Le Sénateur américain Lindsey Graham•©️Radio-Canada
Washington, le 5 janvier 2026.- Le sénateur américain Lindsey Graham a estimé, lors de son passage dans l’émission Sunday Night in America sur Fox News, dimanche 4 janvier, que l’opération militaire menée par les États-Unis contre le Venezuela avait permis d’effacer l’« humiliation » laissée par le retrait chaotique d’Afghanistan en 2021, présentant cette intervention comme un retour de la puissance américaine. L’opération elle-même suscite de vives critiques à l’échelle internationale.
En août 2021, les États-Unis ont mis fin à près de vingt ans de guerre en Afghanistan. Le retrait précipité des forces américaines, suivi de la prise de pouvoir rapide des talibans, a profondément marqué l’opinion publique mondiale. Les images de civils tentant de fuir Kaboul, certains s’agrippant aux avions en partance, ont été largement interprétées comme un symbole de défaite et de désordre stratégique. Lindsey Graham, critique de longue date de cette décision, continue d’y voir une dégradation de l’image et de la crédibilité américaine sur la scène internationale.

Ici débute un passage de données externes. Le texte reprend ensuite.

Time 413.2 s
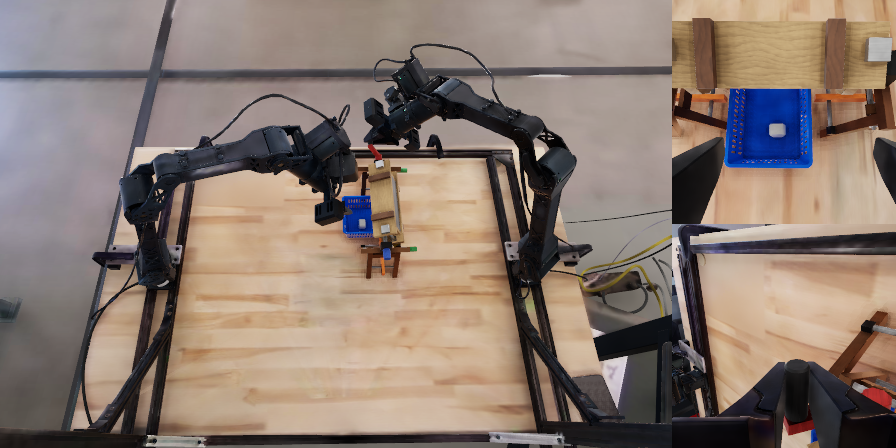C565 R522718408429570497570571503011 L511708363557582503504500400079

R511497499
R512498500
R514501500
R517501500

Commentant l’opération américaine ayant conduit à la capture du président vénézuélien Nicolás Maduro, Graham a déclaré que cette action « retirait le mauvais goût laissé par l’Afghanistan ». Toujours sur Fox News, il a salué l’intervention comme une démonstration de professionnalisme et d’efficacité militaire, affirmant qu’elle montrait « l’Amérique à son meilleur ». Ces propos interviennent alors que plusieurs États et organisations internationales dénoncent une violation du droit international et une atteinte à la souveraineté du Venezuela.
Pour Lindsey Graham, l’opération contre le Venezuela constitue une revanche symbolique sur l’échec afghan et un signal de fermeté envoyé au monde. Mais cette lecture est loin d’être partagée. De nombreuses réactions internationales condamnent l’intervention américaine, la qualifiant d’acte unilatéral dangereux. Reste à savoir si cette démonstration de force restaure réellement l’image des États-Unis ou si elle constitue une nouvelle disgrâce diplomatique.